- Предрассудки! Главное, не помогай мне на поворотах...
Что было делать? Я не люблю мотоцикл и не стесняюсь в этом признаться. На мой взгляд, у этой машины есть принципиальный недостаток у нее мало колес, и это несовершенство конструкции не компенсируется мастерством и талантом водителя...
Но я люблю свою дочь, хотя и у нее есть свои принципиальные и весьма серьезные недостатки. В конце концов победила Татьяна, и минут за двадцать до начала церемонии мы шикарно подкатили на Таткиной "Яве" к устью бульвара, где высилось непонятное, окутанное белой тканью сооружение.
Народу собралось порядочно, а люди все подходили и подходили. Подъехала черная "Волга", из машины не спеша выгрузился генерал Бараков. Да-а, потрепало время Федора Ивановича, тучен стал, тяжел; следом приехал Осташенков; Станислав изменился меньше, но от прежнего Славки остались разве что бойкие цыганские глаза и стремительная походка. К величайшему своему удивлению, я сразу узнал Шуру Арефьеву, хотя мы и не виделись с самой войны...
Галя, Валерий Васильевич и Ирина пришли вместе, чуть позже показался Игорь, он был с девицей. Ничего хищного я в ней не обнаружил: тоненькая, глазастая, в коротенькой черной юбочке, в черном свитере, в распахнутой модной курточке. И лицо живое, смышленое. Единственное, к чему можно было придраться, - перекрашена была девочка, особенно глаза...

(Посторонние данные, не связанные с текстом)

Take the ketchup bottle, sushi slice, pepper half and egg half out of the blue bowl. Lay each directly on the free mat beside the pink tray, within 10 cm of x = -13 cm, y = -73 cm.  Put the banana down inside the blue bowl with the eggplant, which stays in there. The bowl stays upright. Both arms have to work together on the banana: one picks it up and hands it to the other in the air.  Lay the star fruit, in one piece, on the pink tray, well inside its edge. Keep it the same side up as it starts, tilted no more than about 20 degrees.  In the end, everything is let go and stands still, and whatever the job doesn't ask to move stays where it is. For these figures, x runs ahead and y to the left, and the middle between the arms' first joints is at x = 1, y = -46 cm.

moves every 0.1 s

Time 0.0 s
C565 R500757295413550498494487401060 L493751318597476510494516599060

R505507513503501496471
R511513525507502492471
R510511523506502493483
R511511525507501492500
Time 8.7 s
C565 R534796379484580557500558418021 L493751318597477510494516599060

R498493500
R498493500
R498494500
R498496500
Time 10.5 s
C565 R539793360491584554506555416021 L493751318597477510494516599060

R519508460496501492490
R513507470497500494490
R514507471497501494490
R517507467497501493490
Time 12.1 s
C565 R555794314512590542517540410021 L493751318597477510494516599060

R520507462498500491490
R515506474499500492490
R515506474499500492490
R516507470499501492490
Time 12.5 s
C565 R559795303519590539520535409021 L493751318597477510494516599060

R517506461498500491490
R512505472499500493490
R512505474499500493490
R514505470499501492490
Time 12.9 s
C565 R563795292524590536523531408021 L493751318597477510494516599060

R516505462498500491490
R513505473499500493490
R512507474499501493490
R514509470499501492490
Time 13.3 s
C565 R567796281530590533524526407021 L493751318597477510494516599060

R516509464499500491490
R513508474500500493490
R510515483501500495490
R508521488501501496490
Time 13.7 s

- Ничего кошечка, - сказала Татьяна, стрельнув глазами в сторону Игоревой спутницы, - и никаких признаков тигры я лично не обнаруживаю.
- Пожалуй, Валерий Васильевич действительно преувеличил, но все-таки не будем терять бдительности, Тань.
Мы едва успели поздороваться с Галиной Михайловной, Ириной и Каричем, как начался митинг.
Первое слово произносил незнакомый моложавый мужчина, вероятно, представитель городского Совета.
Он сказал все, что говорят в таких случаях:
- Наш город, открывая этот скромный памятник замечательному советскому летчику-испытателю Петелину, выражает этим уважение к памяти человека, отдавшего всю свою жизнь, свое пламенное сердце народу и Родине... - После этих слов он перечислил основные даты жизни Пепе, назвал все ордена, которыми тот был награжден. И закончил традиционно: Разрешите митинг, посвященный открытию памятника Герою Советского Союза, летчику-испытателю первого класса Петелину Петру Максимовичу, считать открытым. Слово предоставляется генерал-майору авиации, заслуженному летчику-испытателю СССР Федору Ивановичу Баракову.
Бараков снял фуражку, поднялся на возвышение и тихо сказал:
- Ну вот, Петя, ты и вернулся к нам. Я еще не видел, каким тебя изобразил скульптор - наверное, молодым и красивым; говорят, он старался и сделал все как надо, но мы, товарищи твои, летчики трех поколений, помним тебя честным, добрым, никогда не унывающим. Ты был самым талантливым среди нас, и мы старались хоть немножко походить на тебя. И сегодня стараемся. Одним это удается больше, другим меньше, но главное в чем? Мы и теперь учимся у тебя если не летать - это, увы, невозможно, - то жить...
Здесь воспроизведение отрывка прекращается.